The python stack they used for this project was :
- for data munging : pandas
- for dataviz : matplotlib, bokeh
- for machine learning : scipy, sklearn
In contrast with R, Python Scikit-learn is best suited and easier to use when prototyping from the beginning to the very end of the pipeline, because it is better maintained, more stable and has a clear API. The main lesson learned is that feature engineering is the most important step when doing anomaly detection with functional data.
Our take on this talk :
The POC presented is a nice application of the Python/sklearn stack to an industrial business case. The speaker highlighted the multidisciplinary teamwork and the Agile organization of the project, with direct transfer of R&T development to Airbus operational support.

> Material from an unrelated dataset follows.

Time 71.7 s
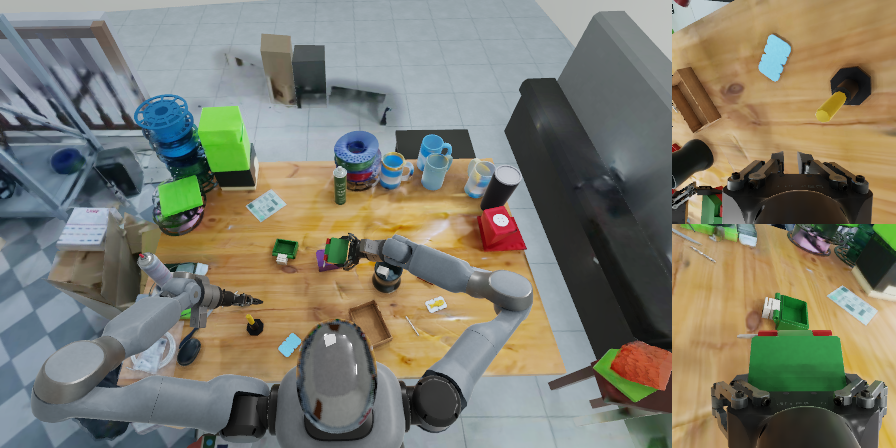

The workshop wrapped up with a comment from A. Gramfort who explained that the project has grown to a size that is hard to maintain at the moment. The funding of scikit-learn development requires about 300-400 Keur/year, and so far this has been provided mainly by public funds, but this situation is not sustainable. Hence the founders are looking for alternative solutions. Since many companies, ranging from startups to established industrial players are currently prototyping with scikit-learn, and some contractors are willing to fund its development, there are prospects to create an entity that could accept and manage donations as done by the Wikipedia Foundation.
We warmly thank the speakers for their help and input with reviewing this article.